As early movers, Binarly and QuSecure are well-primed to succeed within this new CBOM market subsegment. However, beyond their role as pioneers in a fairly nascent subsegment, Binarly and QuSecure’s partnership is indicative of the approach needed to succeed in what is expected to become an increasingly competitive and crowded market space, as well as a key battleground for digital trust vendors. Vendors seeking to expand their offerings into this space should:

• Prioritize Ease of Integration: Migration to PQC is already complex for enterprises; thus, simplifying the integration of CBOM tools and other solutions is crucial to amplifying these tools’ impact. For example, QuProtect is available for purchase via direct outreach to QuSecure and through third-party partners including Accenture, Dell, Cisco, and Carahsoft. Further, following an announcement in June 2025, QuProtect is also available via federal acquisition channels provided by Carahsoft, including AWS Marketplace, SEWP V, ITES-SW2, and OMNIA Partners. Other vendors like IBM have presented CBOM tools to the Post-Quantum Cryptography Alliance (PQCA) under the Linux Foundation.
• Focus on Cultivating Brand Reputation: The CBOM market is immature, with the adoption cycle in the early phases. Finding a space in this growing subsegment relies heavily on having a trusted and reputable brand, particularly given the cryptographic depth at which CBOM vendors are operating. Engagement in strategic government and national partnerships is vital here, as is engagement with pertinent regulatory bodies per CBOM and SBOM standardization efforts.
• Look Beyond Static and Internal Assets: QuSecure’s discovery capabilities enable it to look beyond static assets to determine what is being used for encryption within the communications channel; a critical functionality for enterprises looking to secure their assets against CRQCs. At the same time, Binarly’s cryptographic analysis delves deep into third-party components, beyond internal assets. This unique combination places Binarly and QuSecure’s solution out ahead of its competition, making it hard to rival and priming the two for continued success in the CBOM market.
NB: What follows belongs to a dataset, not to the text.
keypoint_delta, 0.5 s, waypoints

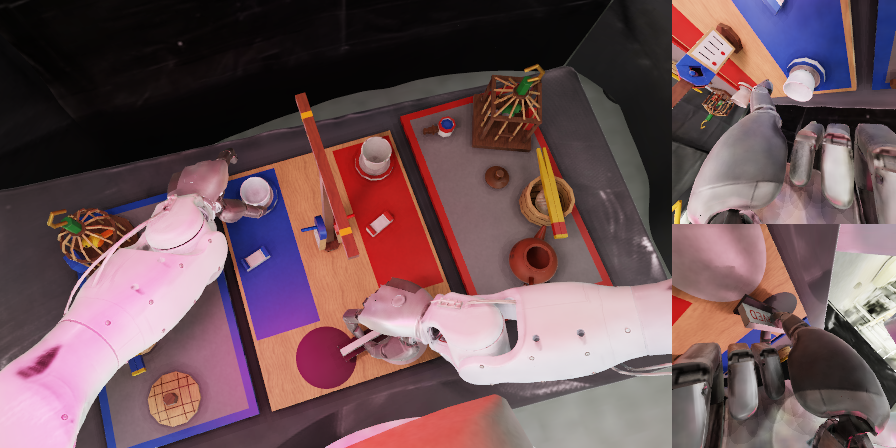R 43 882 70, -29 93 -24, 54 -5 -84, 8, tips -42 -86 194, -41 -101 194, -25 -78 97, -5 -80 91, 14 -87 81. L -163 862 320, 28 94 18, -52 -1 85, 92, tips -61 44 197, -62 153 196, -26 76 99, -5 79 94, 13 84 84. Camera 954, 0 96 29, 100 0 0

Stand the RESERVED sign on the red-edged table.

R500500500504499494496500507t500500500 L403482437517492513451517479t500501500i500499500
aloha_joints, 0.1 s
• Cater to the Full Cryptographic Lifecycle Through Partnerships and Collaboration: Resource pressures and a lack of quantum expertise mean that enterprises require end-to-end solutions that assist their migration to quantum-secure systems from start to finish. Binarly and QuSecure’s partnership enables them to provide a comprehensive platform that includes not only the identification and discovery of assets, but also extends to remediation, offering a fully assisted transition to a quantum-safe system. Providing a CBOM is the first step, but if vendors want to expand their customer base, offering remediation based on the CBOM follows naturally. Acquiring additional capabilities via partnerships, acquisitions, and collaborations will help plug existing functionality gaps, enabling vendors to keep pace with the platformization trend across digital trust and drive their competitive positioning across the quantum tooling markets.
• Incorporate Business Context into Remediation Processes: QuSecure’s encryption hot-swapping functionality is a crucial remediation tool. Yet, to bolster the competitiveness of remediation capabilities further, vendors should focus on integrating the specific business context of a given enterprise into this process. The sensitivity of data protected, the use case for a given cryptographic asset, and the existence of potential in-line software mitigations or compensating controls are key context for a CBOM on the security side. However, the business impact of a potential breach or compromise of a cryptographic asset must be also communicated to decision makers. Providing a contextualized CBOM with remediation actions that consider the specific operational and financial consequences of potential cryptographic updates or changes will provide vendors with a strong competitive edge, boosting prospects for revenue generation in the CBOM space.